Secondly, we compared M-SVM-RFE-OA with SVM-RFE-OA, thereby examining the performance of temporally screening out the poor samples lying in an overlapping area. Both M-SVM-RFE-OA and SVM-RFE-OA combine the classification accuracy rate and the average overlapping degree to calculate the discriminative ability of the feature subset and determine the number of top ranked features to be selected. To measure the feature importance more accurately, M-SVM-RFE-OA temporarily shields the samples in the overlapping area in each iteration. The comparison between M-SVM-RFE-OA and SVM-RFE-OA shows that temporarily screening out the samples mixed with heterogeneous samples in each iteration benefits the calculation of feature weights.

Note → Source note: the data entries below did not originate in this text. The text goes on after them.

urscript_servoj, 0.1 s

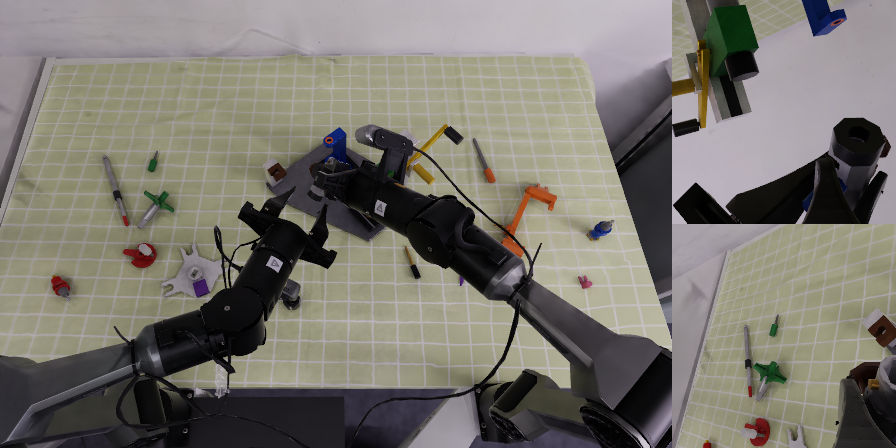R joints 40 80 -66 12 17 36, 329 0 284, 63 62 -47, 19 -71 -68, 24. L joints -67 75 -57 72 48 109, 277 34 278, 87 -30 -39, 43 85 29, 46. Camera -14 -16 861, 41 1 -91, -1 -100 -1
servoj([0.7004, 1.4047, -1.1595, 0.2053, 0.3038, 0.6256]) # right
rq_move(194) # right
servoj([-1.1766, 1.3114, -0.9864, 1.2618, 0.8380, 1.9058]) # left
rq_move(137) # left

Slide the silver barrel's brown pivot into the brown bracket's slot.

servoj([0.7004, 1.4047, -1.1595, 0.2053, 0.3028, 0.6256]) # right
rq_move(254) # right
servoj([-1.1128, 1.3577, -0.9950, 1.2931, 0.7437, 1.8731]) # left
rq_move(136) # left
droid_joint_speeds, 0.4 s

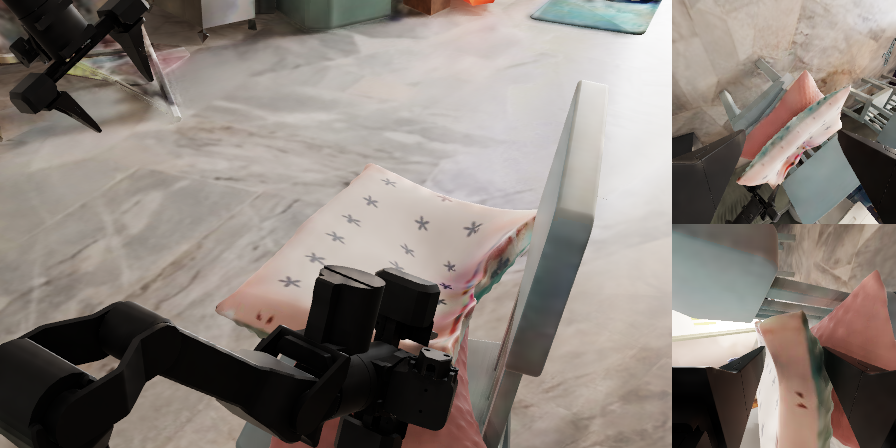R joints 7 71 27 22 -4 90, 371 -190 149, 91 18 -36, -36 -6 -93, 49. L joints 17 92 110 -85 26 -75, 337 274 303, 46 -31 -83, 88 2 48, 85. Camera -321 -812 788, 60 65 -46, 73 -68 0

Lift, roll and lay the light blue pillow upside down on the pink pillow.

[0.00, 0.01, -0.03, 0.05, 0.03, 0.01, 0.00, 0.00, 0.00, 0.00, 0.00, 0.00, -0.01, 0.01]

Table 2 clearly shows that M-SVM-RFE-OA outperforms SVM-RFE-OA for seven of the eight datasets in terms of the accuracy rate.
Table 3 and
Table 4 also represent the superiority of M-SVM-RFE-OA over SVM-RFE-OA in sensitivity and specificity. Therefore, we have that the quality of the training data influences the construction of the SVM model and the calculation of feature weights. M-SVM-RFE-OA produces a more accurate calculation of the feature weights by temporally screening out the samples with high overlapping ratios in each iteration, finally obtaining a more powerful feature subset.
The comparisons between SVM-RFE and SVM-RFE-OA and between SVM-RFE-OA and M-SVM-RFE-OA validate the two techniques proposed in this study. Finally, it can be seen that M-SVM-RFE-OA outperforms SVM-RFE for all eight datasets in terms of accuracy rate and outperforms SVM-RFE for all the four binary datasets in terms of sensitivity and specificity. Especially for Brain_data, the accuracy rate of M-SVM-RFE-OA is higher than that of SVM-RFE by 10.2%.

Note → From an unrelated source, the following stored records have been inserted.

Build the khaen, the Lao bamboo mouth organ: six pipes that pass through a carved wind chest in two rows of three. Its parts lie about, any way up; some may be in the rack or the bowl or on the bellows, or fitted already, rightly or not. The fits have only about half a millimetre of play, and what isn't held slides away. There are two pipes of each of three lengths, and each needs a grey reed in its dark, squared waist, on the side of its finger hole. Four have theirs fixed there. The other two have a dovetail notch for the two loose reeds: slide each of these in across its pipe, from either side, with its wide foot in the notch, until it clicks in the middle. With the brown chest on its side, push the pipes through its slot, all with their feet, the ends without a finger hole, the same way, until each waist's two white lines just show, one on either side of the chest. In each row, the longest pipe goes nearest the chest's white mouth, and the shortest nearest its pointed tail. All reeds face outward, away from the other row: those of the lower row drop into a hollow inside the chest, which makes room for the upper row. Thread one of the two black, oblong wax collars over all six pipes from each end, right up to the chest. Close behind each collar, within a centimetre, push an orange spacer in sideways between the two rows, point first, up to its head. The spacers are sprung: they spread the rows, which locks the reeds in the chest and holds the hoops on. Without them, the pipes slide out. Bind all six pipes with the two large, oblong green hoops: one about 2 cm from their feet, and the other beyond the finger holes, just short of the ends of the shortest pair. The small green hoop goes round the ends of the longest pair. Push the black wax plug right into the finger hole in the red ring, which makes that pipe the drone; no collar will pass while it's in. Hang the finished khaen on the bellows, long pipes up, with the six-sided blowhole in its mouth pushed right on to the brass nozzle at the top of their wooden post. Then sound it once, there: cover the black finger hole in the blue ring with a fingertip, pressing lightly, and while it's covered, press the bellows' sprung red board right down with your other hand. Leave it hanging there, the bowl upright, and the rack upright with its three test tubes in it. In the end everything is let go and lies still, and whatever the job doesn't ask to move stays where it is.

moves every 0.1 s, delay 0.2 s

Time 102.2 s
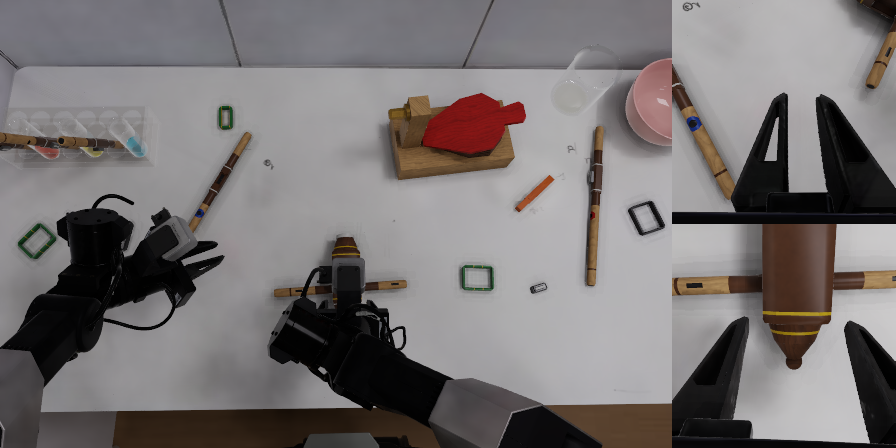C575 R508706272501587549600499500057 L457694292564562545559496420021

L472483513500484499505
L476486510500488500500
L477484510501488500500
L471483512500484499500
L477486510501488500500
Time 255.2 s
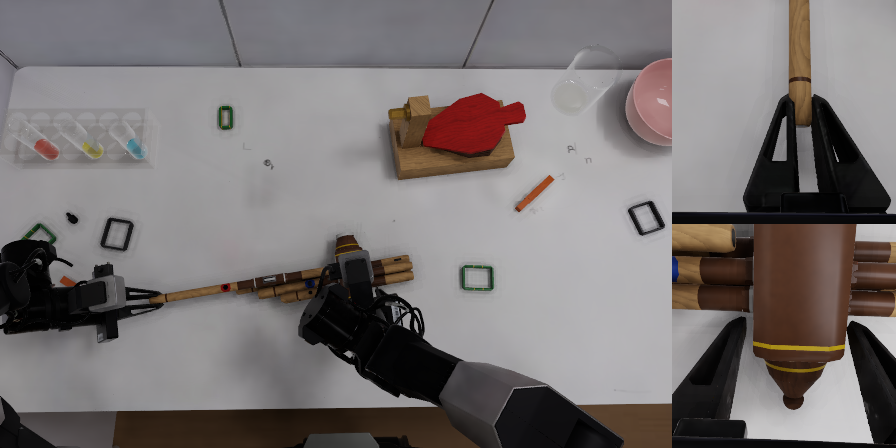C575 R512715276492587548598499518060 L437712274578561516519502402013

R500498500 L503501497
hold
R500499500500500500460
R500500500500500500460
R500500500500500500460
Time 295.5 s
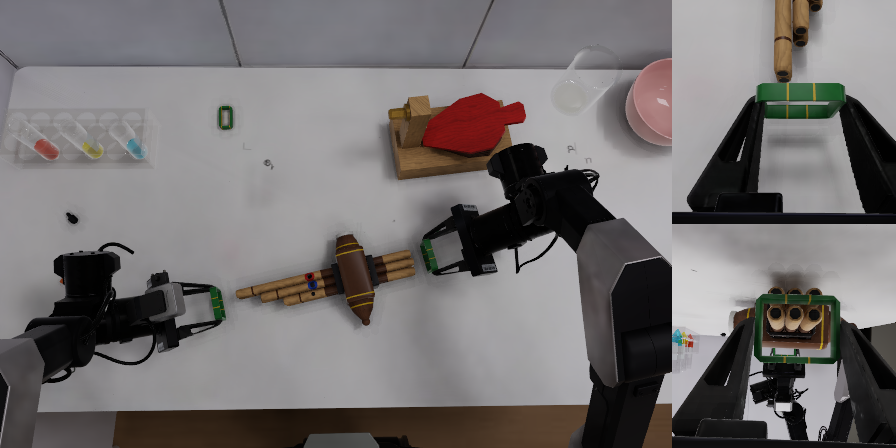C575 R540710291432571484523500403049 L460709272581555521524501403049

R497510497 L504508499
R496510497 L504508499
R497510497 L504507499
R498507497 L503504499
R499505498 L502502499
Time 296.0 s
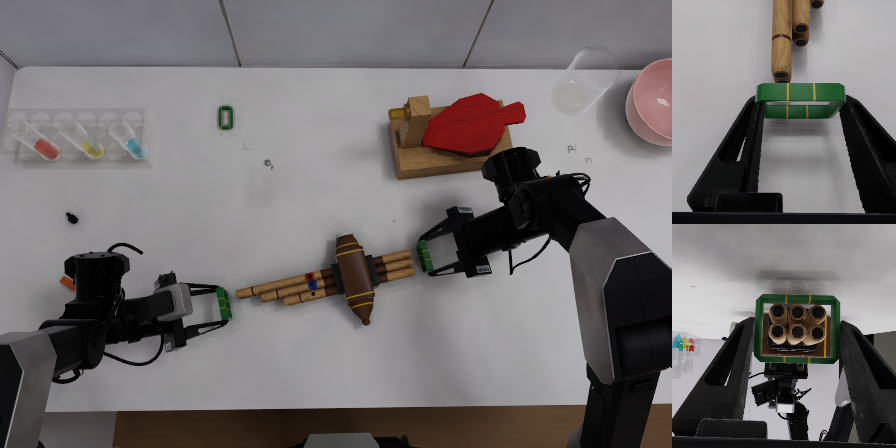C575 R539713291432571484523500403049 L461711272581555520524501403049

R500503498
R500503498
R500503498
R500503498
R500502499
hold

Meanwhile, SVM-RFE-OA and M-SVM-RFE-OA are more stable than SVM-RFE. The standard deviations of M-SVM-RFE-OA on accuracy rate, sensitivity, and specificity are lower than those of SVM-RFE in most cases. Hence, from two different aspects, the classification accuracy rate and the average overlapping degree of samples, which reflects the sample distribution on the feature subspace (top ranked feature subset), we can obtain a more comprehensive measurement of the feature subset. Further, temporally shielding the samples with high overlapping ratios in each iteration could make the computation of feature importance more accurate.

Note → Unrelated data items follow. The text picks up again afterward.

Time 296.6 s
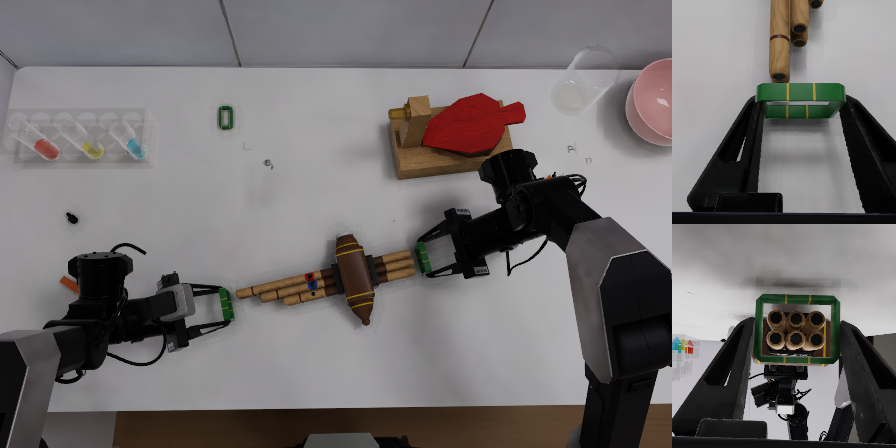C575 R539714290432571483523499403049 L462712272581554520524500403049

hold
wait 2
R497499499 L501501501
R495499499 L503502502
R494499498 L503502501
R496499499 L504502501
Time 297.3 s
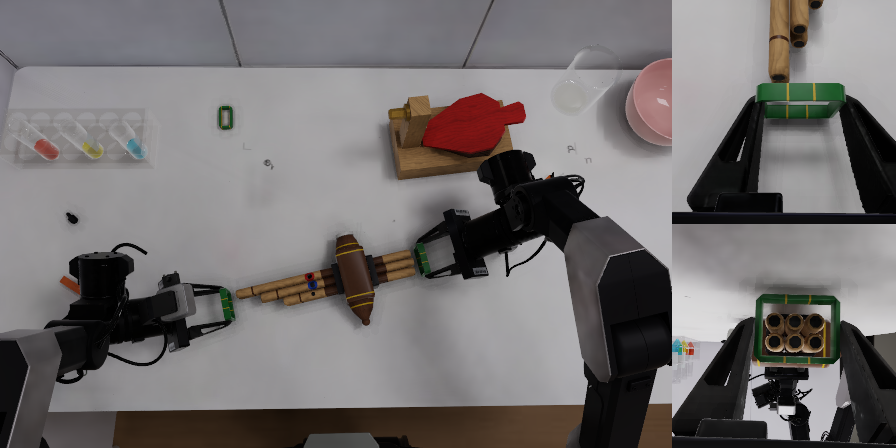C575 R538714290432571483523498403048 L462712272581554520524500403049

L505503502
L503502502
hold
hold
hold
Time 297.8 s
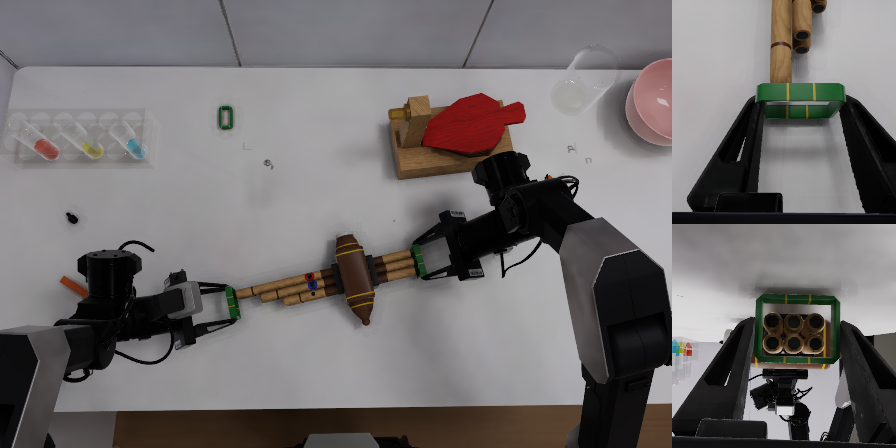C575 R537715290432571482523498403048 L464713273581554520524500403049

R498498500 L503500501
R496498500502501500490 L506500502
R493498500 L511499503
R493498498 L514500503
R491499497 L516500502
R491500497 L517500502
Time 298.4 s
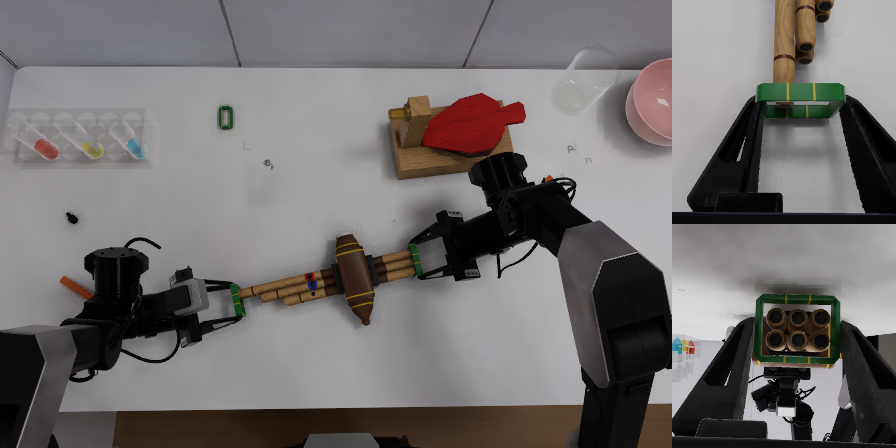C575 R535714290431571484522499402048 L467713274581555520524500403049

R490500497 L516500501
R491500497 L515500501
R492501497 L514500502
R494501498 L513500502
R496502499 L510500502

Table 5 gives the average number of features selected in five-fold cross validation run 50 times for each method. It can be seen that the average number of features selected by SVM-RFE is less than those selected by SVM-RFE-OA and M-SVM-RFE-OA. However, the classification accuracy rates of SVM-RFE-OA and M-SVM-RFE-OA are higher than those of SVM-RFE, and the standard deviations of SVM-RFE-OA and M-SVM-RFE-OA are lower than those of SVM-RFE (see
Table 2). For the Lymphoma dataset, the average number of selected features by SVM-RFE is 3.48, while SVM-RFE-OA and M-SVM-RFE-OA increase the classification accuracy rate 0.93% and 1.49% by 1.59 and 1.62 more features, respectively. Although the average numbers of features selected by SVM-RFE-OA and M-SVM-RFE-OA are larger than those by SVM-RFE, the two new methods are much more efficient and stable than SVM-RFE.